The Pioneers
Jessica Baran

We were odd candidates for grandeur, though we embellished everything, let little go to waste. Our lean-to constructions of pocket-lint materials—ticket stubs, rope, the occasional twig and soda pop top—limply resisted beauty, evoking instead a kind of match-struck causality. When things worked, they did as if in a puff of smoke. When things didn't work, we’d grow that much more weary. We slept above the bones of enemies killed in battle, dreaming the dream and nightmare of encyclopedic knowledge.

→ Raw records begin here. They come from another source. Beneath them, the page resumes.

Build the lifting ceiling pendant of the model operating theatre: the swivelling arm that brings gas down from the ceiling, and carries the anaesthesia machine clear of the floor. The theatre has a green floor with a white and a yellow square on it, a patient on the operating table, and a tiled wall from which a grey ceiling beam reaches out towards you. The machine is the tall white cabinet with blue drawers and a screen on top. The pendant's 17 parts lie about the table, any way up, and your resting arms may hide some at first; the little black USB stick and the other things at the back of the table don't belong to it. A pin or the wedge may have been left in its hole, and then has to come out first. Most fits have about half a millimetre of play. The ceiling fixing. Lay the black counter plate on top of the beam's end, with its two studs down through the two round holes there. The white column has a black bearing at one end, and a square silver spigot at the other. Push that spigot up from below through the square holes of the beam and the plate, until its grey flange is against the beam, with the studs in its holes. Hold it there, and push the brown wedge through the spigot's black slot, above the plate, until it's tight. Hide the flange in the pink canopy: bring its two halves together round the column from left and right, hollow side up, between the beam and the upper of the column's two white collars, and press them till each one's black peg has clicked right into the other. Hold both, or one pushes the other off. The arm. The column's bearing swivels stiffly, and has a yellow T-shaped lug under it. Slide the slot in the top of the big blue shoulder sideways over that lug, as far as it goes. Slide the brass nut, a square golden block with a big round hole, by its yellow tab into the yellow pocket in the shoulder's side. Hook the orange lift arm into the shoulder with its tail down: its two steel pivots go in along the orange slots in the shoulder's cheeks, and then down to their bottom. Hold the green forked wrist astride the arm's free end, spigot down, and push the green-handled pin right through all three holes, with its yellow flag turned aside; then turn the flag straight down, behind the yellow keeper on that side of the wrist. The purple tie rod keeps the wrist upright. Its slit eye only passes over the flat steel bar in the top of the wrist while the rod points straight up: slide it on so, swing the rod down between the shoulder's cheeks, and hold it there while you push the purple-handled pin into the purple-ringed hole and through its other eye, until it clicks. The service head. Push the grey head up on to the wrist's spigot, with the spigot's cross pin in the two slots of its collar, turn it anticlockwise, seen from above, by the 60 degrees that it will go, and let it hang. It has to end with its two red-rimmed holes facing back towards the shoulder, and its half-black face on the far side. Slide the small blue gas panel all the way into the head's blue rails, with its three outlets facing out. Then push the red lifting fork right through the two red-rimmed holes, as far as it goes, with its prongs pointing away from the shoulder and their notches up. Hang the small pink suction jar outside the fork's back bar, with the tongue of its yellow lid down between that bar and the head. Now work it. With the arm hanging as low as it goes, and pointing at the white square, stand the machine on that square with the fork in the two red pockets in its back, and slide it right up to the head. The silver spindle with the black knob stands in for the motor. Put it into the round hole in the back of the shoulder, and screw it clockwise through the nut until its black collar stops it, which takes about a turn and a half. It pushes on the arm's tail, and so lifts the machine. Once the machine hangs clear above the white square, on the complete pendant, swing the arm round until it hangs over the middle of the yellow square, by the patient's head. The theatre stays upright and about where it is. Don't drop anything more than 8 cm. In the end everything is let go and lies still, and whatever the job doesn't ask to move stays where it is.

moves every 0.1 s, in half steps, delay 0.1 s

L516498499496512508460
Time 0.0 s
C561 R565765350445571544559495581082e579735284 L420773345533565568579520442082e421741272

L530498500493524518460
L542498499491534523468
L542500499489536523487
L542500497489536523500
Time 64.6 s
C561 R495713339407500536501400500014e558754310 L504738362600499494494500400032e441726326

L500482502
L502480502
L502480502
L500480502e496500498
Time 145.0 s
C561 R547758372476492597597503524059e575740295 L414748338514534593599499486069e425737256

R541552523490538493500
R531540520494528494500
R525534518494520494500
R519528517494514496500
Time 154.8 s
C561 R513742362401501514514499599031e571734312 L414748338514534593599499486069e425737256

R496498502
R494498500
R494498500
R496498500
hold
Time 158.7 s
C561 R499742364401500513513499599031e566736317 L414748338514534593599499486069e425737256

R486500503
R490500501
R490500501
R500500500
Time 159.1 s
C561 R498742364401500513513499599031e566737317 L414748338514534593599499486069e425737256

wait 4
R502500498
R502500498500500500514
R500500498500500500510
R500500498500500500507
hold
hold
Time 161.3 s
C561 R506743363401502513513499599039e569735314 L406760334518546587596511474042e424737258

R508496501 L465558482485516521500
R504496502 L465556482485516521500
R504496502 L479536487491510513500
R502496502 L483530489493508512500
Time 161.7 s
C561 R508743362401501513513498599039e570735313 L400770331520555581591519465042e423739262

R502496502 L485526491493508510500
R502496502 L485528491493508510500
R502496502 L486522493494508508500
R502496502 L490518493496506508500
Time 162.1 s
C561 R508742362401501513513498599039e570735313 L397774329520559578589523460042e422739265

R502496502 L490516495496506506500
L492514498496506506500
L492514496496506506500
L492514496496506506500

Specimens collected: grinning spiders, raven-eyes blinking in starry skies, scavenging insects beset by monstrous shadows. How did these animals move through their world? In trysts with hustlers, games of strip poker, encounters on the street; sitting ass-flat at the three-way crossroads of boredom, buffoonery and something imminently dire. Waking, we'd find crude analog mechanisms standing in for us, enacting our all-too-human feelings. When we'd fall sleep once again, a microphone pointed at our head, a nearby un-pressed record on a phonograph would be poised to play back our dreams. That old curiosity shop, a crackpot's studio jammed with junk. Peeping through the windows, seeing the midden of plastic prairie dogs and how-to books, miniature tractors plowing rust, metal hobby planes landing on piles of rosaries. What confronted us eye-to-eye like a knowing sibling, like unsettling road signs? It's all coming back again—at break-neck speed, in a procession of empty black galoshes.